Grylloblattella

Scientific classification
- Kingdom: Animalia
- Phylum: Arthropoda
- Class: Insecta
- Order: Grylloblattodea
- Family: Grylloblattidae
- Genus: Grylloblattella Storozhenko 1988
- Species: 15 species

= Grylloblattella =

Genus of insects

Grylloblattella is a genus of insects in the family Grylloblattidae found in the Altai-Sayan region of Central Asia.

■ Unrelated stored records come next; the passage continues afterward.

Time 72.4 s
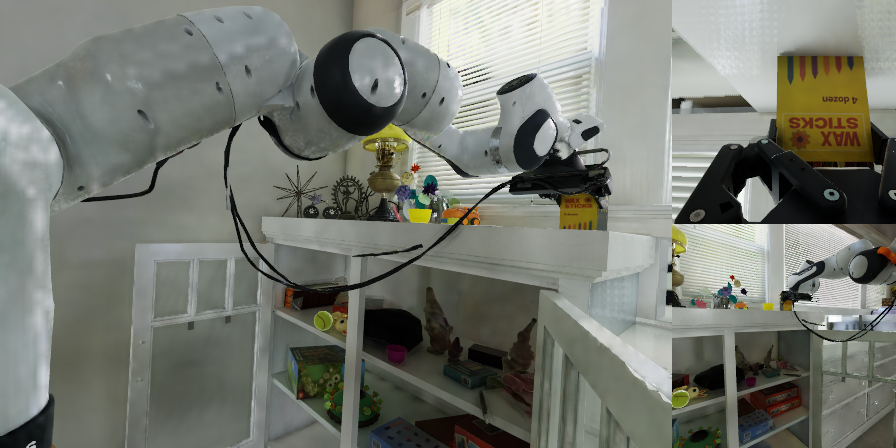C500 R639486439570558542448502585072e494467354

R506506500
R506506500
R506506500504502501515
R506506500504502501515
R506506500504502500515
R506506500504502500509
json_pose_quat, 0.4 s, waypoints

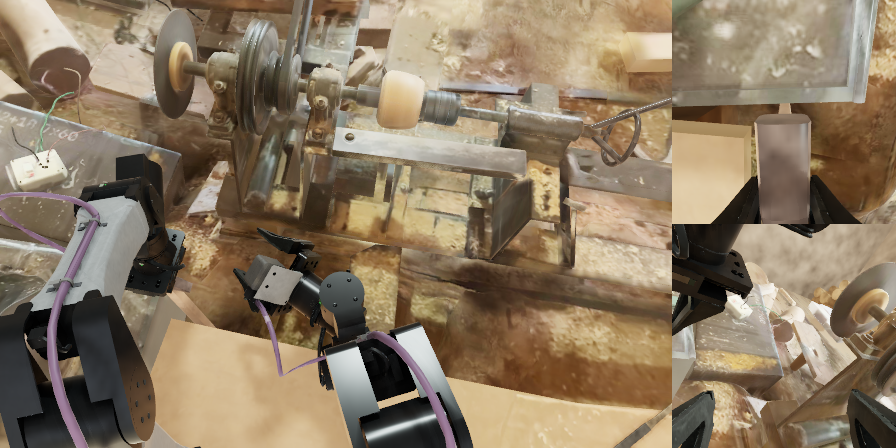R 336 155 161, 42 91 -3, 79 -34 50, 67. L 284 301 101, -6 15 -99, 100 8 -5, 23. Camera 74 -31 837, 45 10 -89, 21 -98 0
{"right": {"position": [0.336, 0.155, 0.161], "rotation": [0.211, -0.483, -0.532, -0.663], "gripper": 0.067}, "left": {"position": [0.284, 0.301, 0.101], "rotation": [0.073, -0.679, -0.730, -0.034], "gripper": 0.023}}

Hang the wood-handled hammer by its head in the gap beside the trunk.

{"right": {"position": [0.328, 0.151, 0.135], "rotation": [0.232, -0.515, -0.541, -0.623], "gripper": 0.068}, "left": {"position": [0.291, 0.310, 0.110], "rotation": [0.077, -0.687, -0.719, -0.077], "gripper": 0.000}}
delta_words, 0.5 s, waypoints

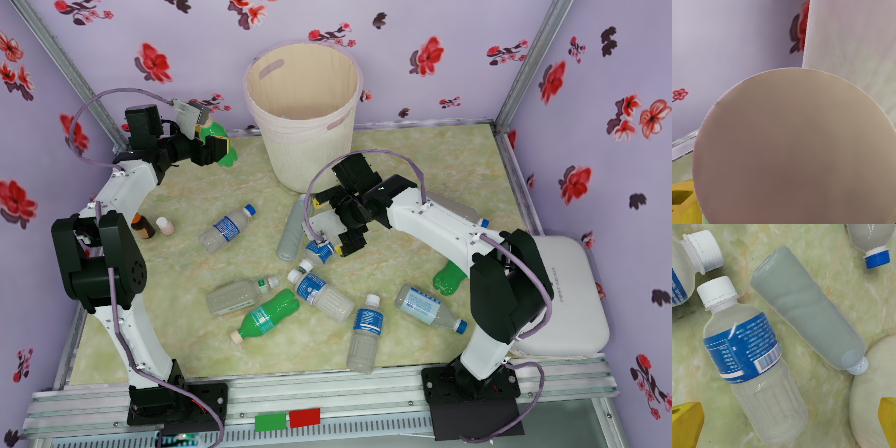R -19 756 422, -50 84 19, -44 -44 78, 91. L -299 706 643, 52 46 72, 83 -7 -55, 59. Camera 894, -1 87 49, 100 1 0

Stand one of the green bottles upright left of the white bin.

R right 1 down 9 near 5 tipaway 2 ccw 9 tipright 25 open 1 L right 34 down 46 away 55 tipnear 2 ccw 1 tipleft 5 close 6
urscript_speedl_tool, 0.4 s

It contains 3 species restricted to montane environments in southern Siberia (Russia), China, and Kazakhstan.

==Species==
These species belong to the genus Grylloblattella:

- Grylloblattella cheni Bai, Wang & Yang 2010 – type locality: Ake Kule Lake, Xinjiang, China
- Grylloblattella pravdini (Storozhenko & Oliger 1984) – type locality: Teletskoye Lake, Russia
- Grylloblattella sayanensis Storozhenko 1996 – type locality: Sambyl Pass, Russia

==Habitat==
They are found in rocky streams and talus fields, including low-elevation microhabitats that are cold and humid. Unlike some other grylloblattids, they have not been found at montane sites.

Grylloblattella forage on snowfields at night. They are also often also active during the day in rocky habitats.